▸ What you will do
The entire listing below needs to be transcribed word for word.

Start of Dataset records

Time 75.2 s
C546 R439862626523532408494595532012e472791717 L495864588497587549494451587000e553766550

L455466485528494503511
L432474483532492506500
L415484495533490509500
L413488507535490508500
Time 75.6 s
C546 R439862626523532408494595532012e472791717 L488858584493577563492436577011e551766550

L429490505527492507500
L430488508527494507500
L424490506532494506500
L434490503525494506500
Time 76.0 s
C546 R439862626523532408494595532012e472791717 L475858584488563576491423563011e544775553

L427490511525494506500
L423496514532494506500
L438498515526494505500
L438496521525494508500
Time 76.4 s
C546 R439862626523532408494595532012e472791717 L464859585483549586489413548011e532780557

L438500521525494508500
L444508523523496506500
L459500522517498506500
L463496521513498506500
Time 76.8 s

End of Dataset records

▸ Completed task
Time 75.2 s
C546 R439862626523532408494595532012e472791717 L495864588497587549494451587000e553766550

L455466485528494503511
L432474483532492506500
L415484495533490509500
L413488507535490508500
Time 75.6 s
C546 R439862626523532408494595532012e472791717 L488858584493577563492436577011e551766550

L429490505527492507500
L430488508527494507500
L424490506532494506500
L434490503525494506500
Time 76.0 s
C546 R439862626523532408494595532012e472791717 L475858584488563576491423563011e544775553

L427490511525494506500
L423496514532494506500
L438498515526494505500
L438496521525494508500
Time 76.4 s
C546 R439862626523532408494595532012e472791717 L464859585483549586489413548011e532780557

L438500521525494508500
L444508523523496506500
L459500522517498506500
L463496521513498506500
Time 76.8 s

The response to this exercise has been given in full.